Geht man vom Gabentausch als einem fait social total (Marcel Mauss) in dem Sinne aus, daß er nicht nur alle Bereiche der Gesellschaft durchdringt, sondern auch alles umfaßt, was intra- oder interkulturell gegeben, genommen, weitergegeben oder erwidert wird, so erweist sich der Tausch von Dingen (Gaben oder Gütern) nur als besonderer Fall eines allgemeinen Prinzips der Reziprozität, das für die menschliche Gesellschaft schlechterdings kulturstiftend ist.


Schon Aristoteles bezeichnet den „gerechten Tausch“ (Nikomachische Ethik, Buch 5, Kap. 8) in diesem Sinn als Konstituens von Gemeinschaft schlechthin. Seine Unterscheidung von Oikonomia und Chrematistik (Haushaltungs- und Bereicherungskunst) gründet auf der Annahme, daß die getauschten Dinge zwar unterschiedlich, aber vergleichbar sind, und daß in jedem Tausch das Prinzip einer allgemeinen Äquivalenz der getauschten Werte gewahrt werden muß. („Give me that which I want, and you shall have this which you want“, formuliert entsprechend noch Adam Smith, der Vater der modernen Volkswirtschaftslehre, das Grundprinzip der Tauschgerechtigkeit als Grundlage gesellschaftlicher Integration.)

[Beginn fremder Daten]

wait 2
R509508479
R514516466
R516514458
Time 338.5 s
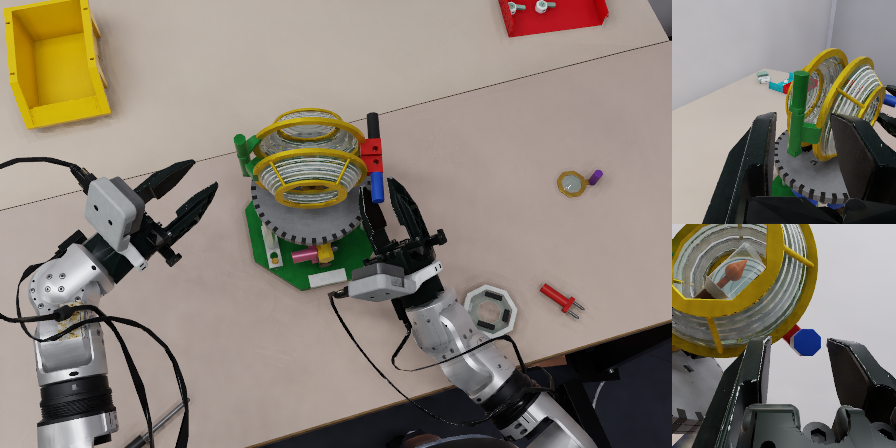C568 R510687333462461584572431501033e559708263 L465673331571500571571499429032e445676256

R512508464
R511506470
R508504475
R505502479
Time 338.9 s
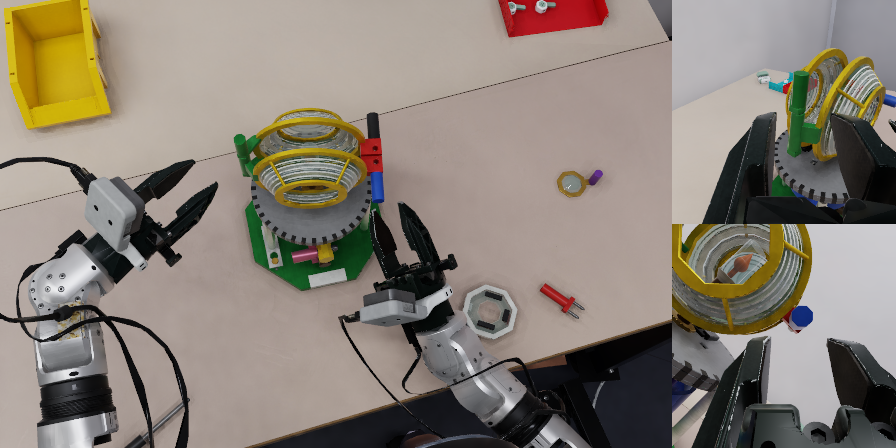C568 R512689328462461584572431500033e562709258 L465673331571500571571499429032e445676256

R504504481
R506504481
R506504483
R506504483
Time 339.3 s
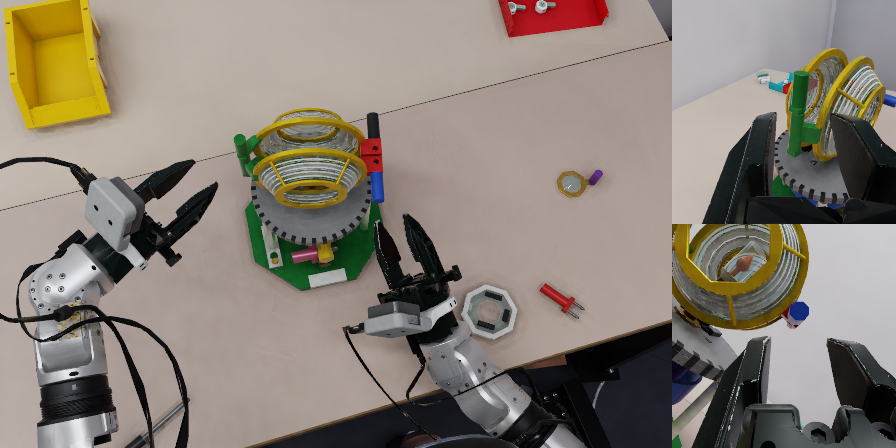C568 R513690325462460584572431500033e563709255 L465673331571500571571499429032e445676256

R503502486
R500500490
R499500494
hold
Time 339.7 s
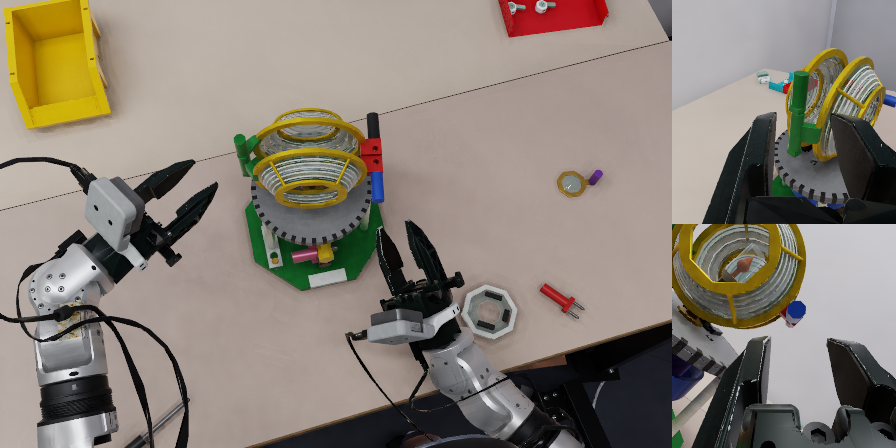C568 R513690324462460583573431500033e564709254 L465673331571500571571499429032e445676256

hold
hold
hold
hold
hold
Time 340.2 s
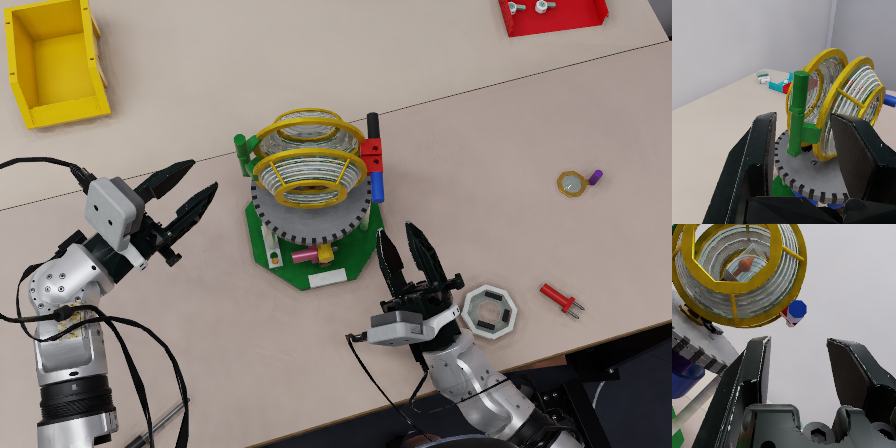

Das Medium des Vergleichs und damit der Zuschreibung und Festsetzung von Werten ist aber die Sprache. Wenn der Mensch das ‚tauschende Tier’ genannt werden kann, so deswegen, weil er zugleich das sprechende Tier ist. (Nietzsche bezeichnet ihn als „das ‚abschätzende Thier an sich’ […] das Wesen, welches Werthe mißt.“) Der Tausch von Gütern (Dingen, Gaben) und der Tausch von Wörtern können daher nicht voneinander unterschieden werden wie die materielle und die immaterielle, die leibliche und die ‚geistige’ Seite intersubjektiven Handelns: Einerseits ist schon das Quidproquo der Wörter eine Art Gabentausch; andererseits eignet selbst dem Qudiproquo der Güter eine sprachliche, eine symbolische Dimension. Tauschverhältnisse können daher als intersubjektive Verhältnisse schlechthin gefaßt werden (und umgekehrt), wie Georg Simmel schon 1900 formuliert: „Jede Wechselwirkung […] ist als ein Tausch zu betrachten: jede Unterhaltung, jede Liebe, […] jedes Spiel, jedes sich Anblicken“ (Simmel 1900/1989, S. 59).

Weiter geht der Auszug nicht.